Lawmakers on Capitol Hill remain in a virtual stalemate over a budget resolution that would keep the government funded for the remainder of the fiscal year. Should Congress fail to reach an agreement before Oct. 1, the U.S. government will shut down.
If that comes to pass, all “nonessential” government business will come to a halt, with some 4 million federal employees forgoing pay until the shutdown ends. Government services deemed essential, including many related to public safety and mandatory programs such as Medicare, Social Security and Veterans Affairs benefits, will remain in place.
“Sure, sure, but let’s get to the important stuff,” investors among you may be saying. “Is a shutdown likely to have a negative impact on my portfolio?”
“The headline answer is no,” says Ross Mayfield, an investment strategy analyst at Baird.
Here’s why financial experts say not to sweat it.
‘Historically, government shutdowns have not had an impact on markets’
The main reason financial experts aren’t worried about a shutdown is because markets have been there before and emerged unscathed.
Since 1975, there have been 21 government shutdowns, which have lasted 8 days on average. The most recent, which began in late 2018 and stretched into 2019, lasted 34 days.
“If you look back at all those shutdowns and take an average return, [the S&P 500 is] actually positive, 0.1%. Essentially flat,” says Brian Levitt, global market strategist at Invesco.

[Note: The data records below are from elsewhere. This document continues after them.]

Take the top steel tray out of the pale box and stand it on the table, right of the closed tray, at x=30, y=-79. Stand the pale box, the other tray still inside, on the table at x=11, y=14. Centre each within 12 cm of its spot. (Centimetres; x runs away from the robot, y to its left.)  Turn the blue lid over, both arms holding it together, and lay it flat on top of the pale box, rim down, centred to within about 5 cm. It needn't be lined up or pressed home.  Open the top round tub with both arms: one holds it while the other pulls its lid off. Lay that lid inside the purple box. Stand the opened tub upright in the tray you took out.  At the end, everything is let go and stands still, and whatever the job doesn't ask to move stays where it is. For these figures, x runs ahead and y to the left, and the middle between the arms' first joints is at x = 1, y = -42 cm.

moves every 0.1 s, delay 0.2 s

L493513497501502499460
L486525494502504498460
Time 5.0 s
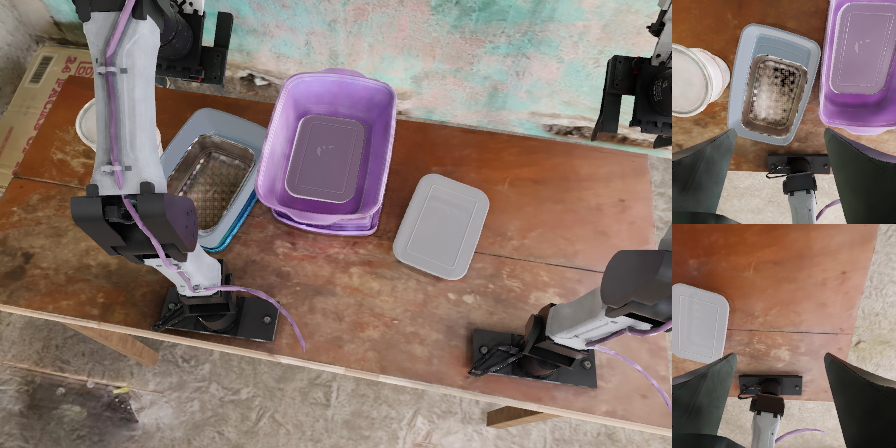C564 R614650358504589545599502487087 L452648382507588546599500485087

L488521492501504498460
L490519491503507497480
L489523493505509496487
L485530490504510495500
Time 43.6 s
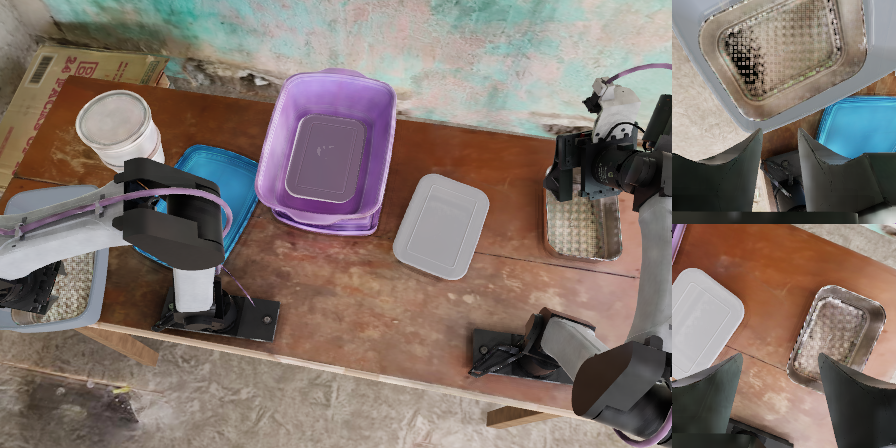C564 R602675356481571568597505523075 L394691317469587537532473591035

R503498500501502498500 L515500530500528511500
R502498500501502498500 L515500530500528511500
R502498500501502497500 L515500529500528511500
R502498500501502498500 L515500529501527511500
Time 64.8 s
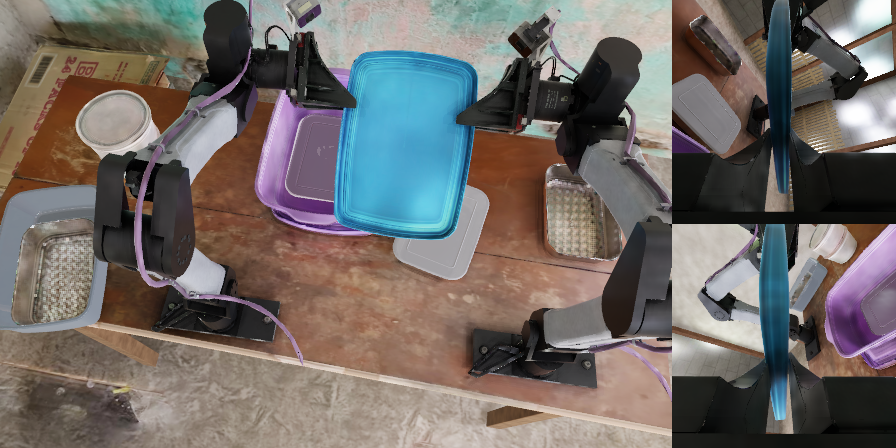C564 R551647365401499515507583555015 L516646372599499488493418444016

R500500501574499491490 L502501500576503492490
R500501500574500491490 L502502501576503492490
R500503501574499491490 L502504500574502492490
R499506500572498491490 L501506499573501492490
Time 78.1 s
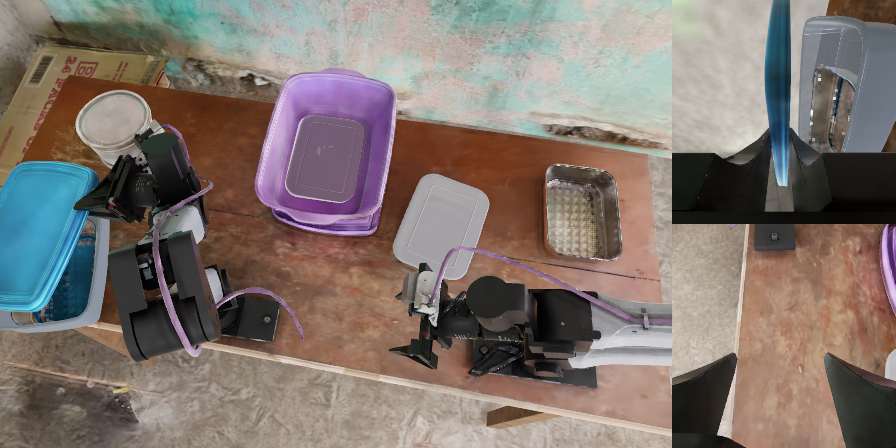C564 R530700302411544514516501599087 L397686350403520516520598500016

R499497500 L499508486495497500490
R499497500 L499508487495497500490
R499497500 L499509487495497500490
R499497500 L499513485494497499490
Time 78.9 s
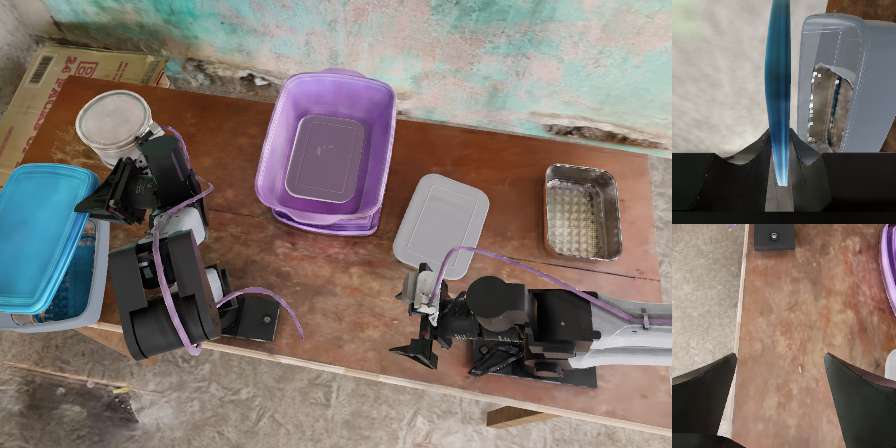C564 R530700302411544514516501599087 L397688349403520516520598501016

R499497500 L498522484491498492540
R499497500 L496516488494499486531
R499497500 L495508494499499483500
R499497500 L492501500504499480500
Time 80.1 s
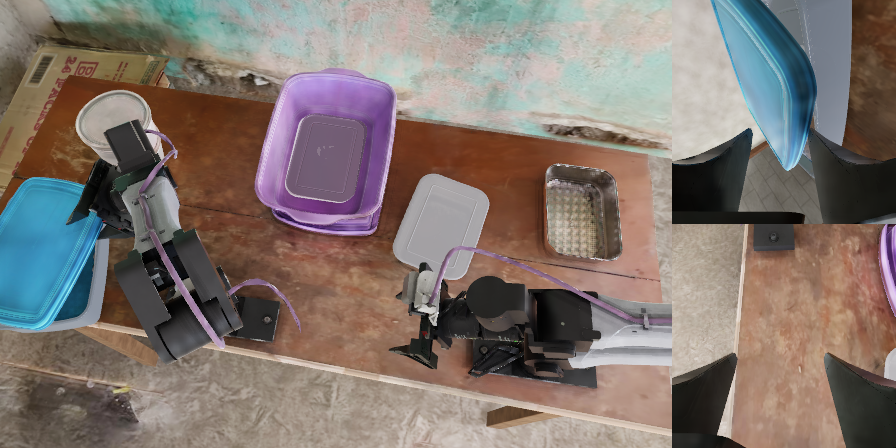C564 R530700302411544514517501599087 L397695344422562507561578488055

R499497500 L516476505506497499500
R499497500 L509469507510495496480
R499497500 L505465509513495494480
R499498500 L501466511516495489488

Put simply: “Historically, government shutdowns have not had an impact on markets.”
One reason for investors’ ho hum attitude, says Mayfield, is that they know any economic disruptions are temporary. While government employees may not see paychecks during a shutdown, they receive back pay when things resume. “It just kind of shifts things around in time rather than permanently disrupting the economy,” he says.
Another is that shutdowns tend to be short-lived. “There’s no winner. Both parties get blamed,” says Mayfield. “So they usually get resolved pretty quickly.”
That isn’t to say that markets might not get jumpy if the government goes into a more prolonged shutdown. “Political uncertainty often creates volatility in markets,” says Levitt. After all, credit rating agencies have cited political polarization among lawmakers as reasoning for dinging the U.S. government’s credit rating.
But any major market moves in the coming months will have more to do with economic data than with what politicians are doing, Levitt says.
“These things in Washington tend not to move markets as much as people think,” he says. “What the market is looking at is, ‘will things be better over the next months?’ And what that largely means right now is, ‘Does the inflation picture look better?'”
On that front, no one really knows for sure. But you’d be wise to avoid letting short-term fluctuations in the market mess with your portfolio strategy, Levitt says.
“While unnerving, concerns about shutdowns shouldn’t change investors’ long-term investment plans,” he wrote in a recent note. “This isn’t the first government shutdown, and it’s likely not the last.”